Monday, April 8, 2013

Weddings and Funerals

I don't know what it is, but those two seem to go together somehow.

The day after arriving in Aarupata I attended a wedding.  I was able to identify the bride and groom because she was crying hysterically and he looked enormously uncomfortable.  "Love matches" are becoming more and more common, but many marriages are still arranged here.  I'm not sure which type this particular marriage was, but I'm happy to report that I've seen the couple since and they look wonderfully happy together.  It seems it is traditional for the bride to cry because it is hard for her to leave her family (after marriage the bride typically leaves her home town and moves in with her in-laws and becomes part of their family).

I've been to several weddings since then, some huge and fancy, most small and cozy.


They're nothing like American weddings.  Friends and family members give a white tika to the bride and groom and their attendants as a way to give their blessing on the union.  There's often feasting and dancing and they always end far too late at night.  I get really grouchy when I'm tired, so I'm afraid that has rather tainted my opinion of weddings. 

Funerals are a little more interesting.  Each cast and ethnic group has different death rituals.  Gurungs, with whom I live, bury their dead while most other groups use cremation.  Not long ago my host dad's elderly aunt died of cancer.  The experience was something you would expect to see in a National Geographic and I can't possibly describe it adequately, but I'll try.  Throughout the day people gathered at the diseased home to very loudly mourn her passing.  As evening started to approach, garlands of money were sewn together and other colorful decorations were procured.  The body was wrapped in cloth then festooned with these decorations.  Religious ceremonies and dancing were preformed, then around midnight the men carried the body up to the cemetery for burial.  For several days afterwards all the gathered family spent most of our time hanging out together and planning the big death party that was to take place 15 days later. 

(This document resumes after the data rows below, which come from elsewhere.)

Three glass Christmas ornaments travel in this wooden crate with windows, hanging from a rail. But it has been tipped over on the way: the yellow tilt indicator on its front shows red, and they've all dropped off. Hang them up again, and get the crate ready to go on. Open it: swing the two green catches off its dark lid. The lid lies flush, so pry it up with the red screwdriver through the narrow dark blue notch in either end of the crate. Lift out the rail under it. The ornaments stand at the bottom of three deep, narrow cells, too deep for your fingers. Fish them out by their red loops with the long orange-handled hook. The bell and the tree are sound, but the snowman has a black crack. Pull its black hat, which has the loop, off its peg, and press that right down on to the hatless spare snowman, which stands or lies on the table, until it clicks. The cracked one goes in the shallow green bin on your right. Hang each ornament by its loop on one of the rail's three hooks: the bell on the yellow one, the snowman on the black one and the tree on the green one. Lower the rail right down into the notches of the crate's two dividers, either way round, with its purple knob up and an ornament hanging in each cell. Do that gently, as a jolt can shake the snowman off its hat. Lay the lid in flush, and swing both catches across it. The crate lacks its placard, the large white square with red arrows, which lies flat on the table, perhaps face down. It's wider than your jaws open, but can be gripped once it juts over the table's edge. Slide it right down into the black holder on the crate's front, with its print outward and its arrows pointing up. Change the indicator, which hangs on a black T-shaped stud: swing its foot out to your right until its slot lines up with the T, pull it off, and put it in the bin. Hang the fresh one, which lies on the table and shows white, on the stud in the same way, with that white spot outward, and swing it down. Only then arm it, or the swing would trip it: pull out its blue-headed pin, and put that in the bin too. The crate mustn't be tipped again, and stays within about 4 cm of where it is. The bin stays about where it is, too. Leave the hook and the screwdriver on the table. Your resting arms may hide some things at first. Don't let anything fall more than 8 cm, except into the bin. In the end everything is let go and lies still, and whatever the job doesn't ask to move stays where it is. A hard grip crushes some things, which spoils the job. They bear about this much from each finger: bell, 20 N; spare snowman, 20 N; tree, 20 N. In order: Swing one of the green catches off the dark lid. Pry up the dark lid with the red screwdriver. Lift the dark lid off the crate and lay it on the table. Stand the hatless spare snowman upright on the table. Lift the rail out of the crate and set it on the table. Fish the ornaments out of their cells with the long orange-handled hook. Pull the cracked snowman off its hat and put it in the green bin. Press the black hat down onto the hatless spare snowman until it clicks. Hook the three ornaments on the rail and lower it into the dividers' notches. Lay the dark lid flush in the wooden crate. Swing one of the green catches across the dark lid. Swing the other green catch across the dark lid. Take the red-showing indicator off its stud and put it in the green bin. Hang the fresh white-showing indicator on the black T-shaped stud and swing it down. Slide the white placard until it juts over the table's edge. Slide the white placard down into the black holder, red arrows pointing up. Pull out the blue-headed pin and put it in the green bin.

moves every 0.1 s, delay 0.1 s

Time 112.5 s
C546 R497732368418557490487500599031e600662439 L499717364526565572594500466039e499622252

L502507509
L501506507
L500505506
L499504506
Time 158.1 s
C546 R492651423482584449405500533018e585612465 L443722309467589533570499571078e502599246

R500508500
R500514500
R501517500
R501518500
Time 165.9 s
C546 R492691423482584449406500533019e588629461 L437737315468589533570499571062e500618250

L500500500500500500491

"Death party" probably isn't the appropriate term for what happened, but It's the best way I know of to describe it.  Far more happened than I am aware of or understood or that I can describe.  This is a brief summary only.  The four day gathering celebrated six different diseased ancestors.  Family from far and near gathered to join in.  The school was turned into a temporary camp ground where people would hangout throughout the day just chatting or creating money and flower garlands that were used later.


Then manikins representing the diseased were carried into the village and placed on a platform in a tent constructed for the event.

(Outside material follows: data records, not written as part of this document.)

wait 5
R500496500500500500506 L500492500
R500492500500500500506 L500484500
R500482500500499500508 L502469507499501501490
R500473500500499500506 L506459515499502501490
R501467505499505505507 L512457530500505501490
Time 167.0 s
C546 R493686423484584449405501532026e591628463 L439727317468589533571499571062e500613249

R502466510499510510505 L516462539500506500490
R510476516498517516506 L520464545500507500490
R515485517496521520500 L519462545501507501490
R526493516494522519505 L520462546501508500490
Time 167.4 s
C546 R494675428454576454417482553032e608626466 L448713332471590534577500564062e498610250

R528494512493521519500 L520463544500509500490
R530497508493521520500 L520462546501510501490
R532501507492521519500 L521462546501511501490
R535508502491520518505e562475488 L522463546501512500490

The manikins were then dressed up and decorated.


A group of young men played drums and danced around the figures for hours and hours.  Their endurance was impressive.


Other religious ceremonies were also performed.




One night there was a special dance depicting the fight between good and evil.  A group of priests (representing good) and a group of "son-in-laws" (any male relative really, representing evil) chased each other back and forth across a field, but in the end good always won.


Unfortunately, that same night a man in the next village down who had had a bit too much to drink fell to his death.

 The party was a huge event.  Whether you were related or not, everyone in the area came to watch.


The main thing I learned was that death is expensive everywhere, even if you don't have to buy a fancy box or cemetery plot.